一、反射
将对象中的属性自动映射为Datafram的列,对象中属性的类型自动映射为Dataframe中schema分别对应id、name、age、score
val spark = SparkSession.builder().master("local").appName("reflect").getOrCreate()
import spark.implicits._
//spark2.3直接读取文件为Dataset
val person = spark.read.textFile("./data/people.txt")
//读取文件为RDD
//val rdd: RDD[String] = spark.sparkContext.textFile("./data/people.txt")
val personDS = person.map(one => {
val arr = one.split(",")
Person(arr(0).toInt, arr(1).toString, arr(2).toInt, arr(3).toDouble)
})
val df = personDS.toDF()
二、动态创建schema
自动将Row类型RDD中每个数据映射为每列的数据,动态创建的ROW中数据的顺序要与创建Schema的顺序一致。
val spark = SparkSession.builder().master("local").appName("schema").getOrCreate()

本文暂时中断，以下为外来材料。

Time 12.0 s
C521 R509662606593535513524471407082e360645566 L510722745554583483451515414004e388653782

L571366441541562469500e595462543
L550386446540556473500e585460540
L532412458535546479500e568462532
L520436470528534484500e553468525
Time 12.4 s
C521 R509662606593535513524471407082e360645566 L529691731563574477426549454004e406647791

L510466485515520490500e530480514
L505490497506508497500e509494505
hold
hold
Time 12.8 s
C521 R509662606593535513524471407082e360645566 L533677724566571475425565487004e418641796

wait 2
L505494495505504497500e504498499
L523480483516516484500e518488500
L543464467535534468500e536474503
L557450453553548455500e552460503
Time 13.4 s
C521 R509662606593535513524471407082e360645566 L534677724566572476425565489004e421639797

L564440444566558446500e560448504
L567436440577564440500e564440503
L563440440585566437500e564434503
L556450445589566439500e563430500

val rdd: RDD[String] = spark.sparkContext.textFile("./data/people.txt")
//将RDD转变为RDD[Row]
val rowRDD = rdd.map(one => {
val arr = one.split(",")
Row(arr(0).toInt, arr(1).toString, arr(2).toInt, arr(3).toDouble)
})
//构建类型,类型放structType中,要和上面的数据顺序一致。参数为:字段、类型、是否可空
val structType = StructType(List[StructField](
StructField("id", IntegerType, nullable = true),
StructField("name", StringType, nullable = true),
StructField("age", IntegerType, nullable = true),
StructField("score", LongType, nullable = true)
))
val frame = spark.createDataFrame(rowRDD,structType)